СФСР - страница 19



Политик сел в салон, но не дал знак ехать. Он сидел в темноте, глядя сквозь стекло на расплывчатый, мерцающий город. Вокруг царила вязкая тишина, прерываемая только гулом улиц, шумом машин и шагами редких прохожих.

Город казался другим – холодным и чужим, будто Аркадий впервые смотрел на него со стороны, не понимая его ритма, не чувствуя дыхания. Уличные огни, витрины и окна домов мигали безразлично, словно тысячи чужих глаз следили за ним одновременно, не давая ни укрыться, ни отвести взгляд.

Внутри ощущалась липкая пустота – не одиночество, а отсутствие чего—то важного, что долгое время было частью его самого. Теперь этой части не было, а на её месте – осознание: всё происходящее вокруг не просто результат чужих решений, а неизбежность, к которой он сам приложил руку.

Где—то глубоко медленно и болезненно формировалась мысль, что мир, к которому он привык, изменился окончательно. Его собственная роль в этом новом устройстве становилась неясной, чужой и пугающей. Он вспоминал взгляд Саши – презрительный, полный боли, и голос Белозёрова – слишком уверенный, чтобы быть просто заблуждением.

В машине по—прежнему царила тишина – заговорщицкая и густая, нарушаемая только негромким дыханием водителя, старательно делающего вид, что не замечает напряжения. Аркадий не спешил домой, не хотел нарушать хрупкое равновесие между реальностью и внутренними вопросами, между прошлым и тем, что теперь казалось необратимым.

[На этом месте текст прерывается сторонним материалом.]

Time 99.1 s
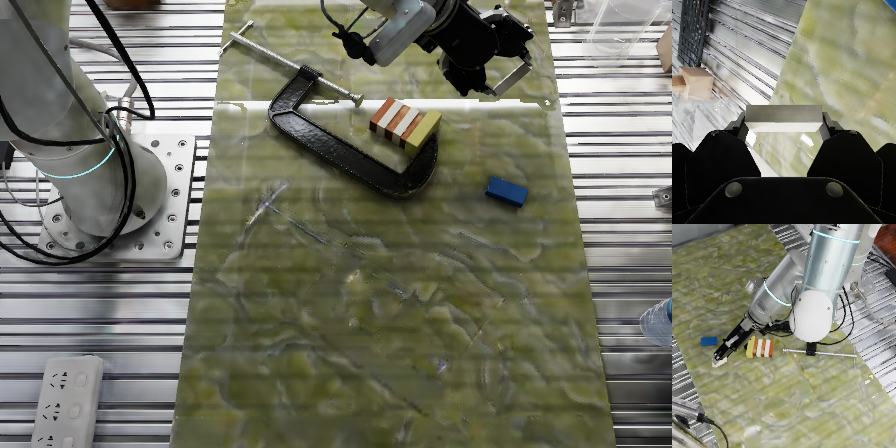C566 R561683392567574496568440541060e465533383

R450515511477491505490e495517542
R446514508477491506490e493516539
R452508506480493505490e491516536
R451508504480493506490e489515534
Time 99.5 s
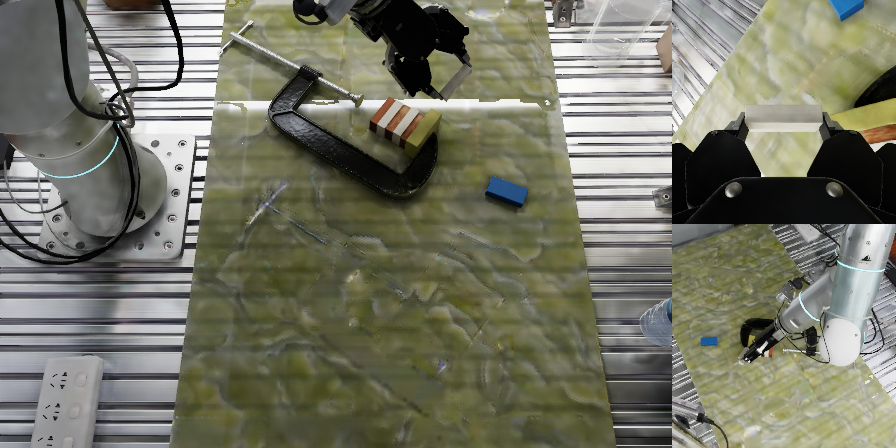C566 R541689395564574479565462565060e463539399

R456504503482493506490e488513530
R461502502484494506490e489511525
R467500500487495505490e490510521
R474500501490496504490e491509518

Он сидел неподвижно, глядя сквозь стекло на город – на улицы, фонари, прохожих, рекламные огни. Всё это выглядело как декорация, за которой прятался другой, незнакомый ему город, живущий по другим правилам, законам, логике.

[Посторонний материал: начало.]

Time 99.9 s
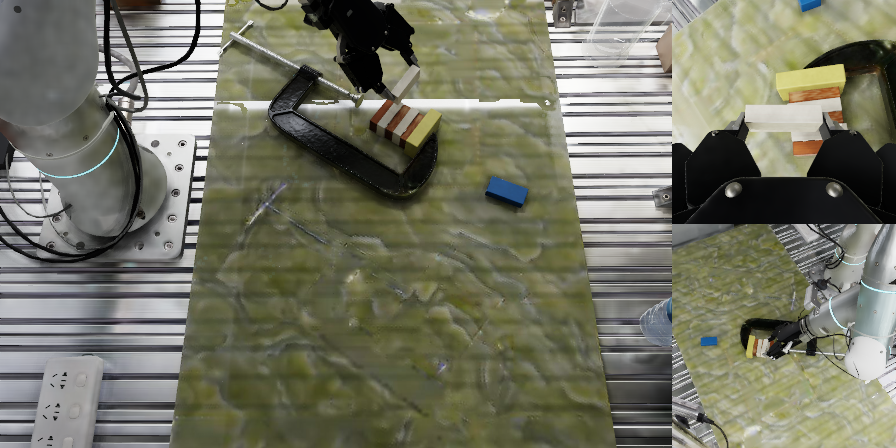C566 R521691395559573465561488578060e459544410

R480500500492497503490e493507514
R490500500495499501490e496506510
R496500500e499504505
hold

Он даже не шевелился, не пытался разогнать это ощущение, не делал ничего, кроме одного – просто сидел, молча наблюдая, как мерцает город, и пытался понять, в какой момент всё повернулось вспять. Где он упустил ту грань, за которой уже невозможно ничего изменить.

Дом встретил его тишиной. Квартира казалась нежилой, как гостиничный номер после отъезда последнего постояльца. Воздух был ровный, без запахов, будто стены и мебель отвыкли от человека. Он не разувался, прошёл через гостиную, включил телевизор – не из интереса, а просто чтобы загорелся свет.

Экран ожил мягким мерцанием. Цвета осветили потолок, отразились в стёклах шкафов и на полированном столе. Звук был отключён, но Аркадий смотрел внимательно – как смотрят на огонь в камине: ничего не слушая, всё чувствуя.

Шла прямая трансляция заседания парламента. Внизу – бегущая строка: «Второе чтение. Законопроект №1424/3». Камера медленно скользила по залу, выбирая лица и ракурсы. Всё выглядело мирно, даже торжественно – как парад в замедленной съёмке.

В центре – лицо Кручинина: довольное, расслабленное, с тенью самодовольства. Он кивал, поправлял микрофон, что—то говорил без звука и улыбался, как человек, который давно всё понял и теперь просто наблюдает, как остальные догоняют его по маршруту, который он же и начертал. Кто—то аплодировал, кто—то записывал, кто—то смотрел на него, как на спасителя, защитившего нацию от морального распада.

Аркадий взял планшет, открыл новостную ленту. Заголовков было много – одинаково восторженных. «Парламент проявил зрелость». «Сильное решение для сильной страны». «Равновесие восстановлено». Он пролистал вниз – в комментарии.

Первый – лаконичный: «Давно пора». Второй – с аватаркой флага: «Не согласен? Чемодан, вокзал – и куда—нибудь без нас». Третий – объёмнее: «Женщины забыли, что быть женщиной – это не право, а обязанность. Спасибо депутатам за напоминание».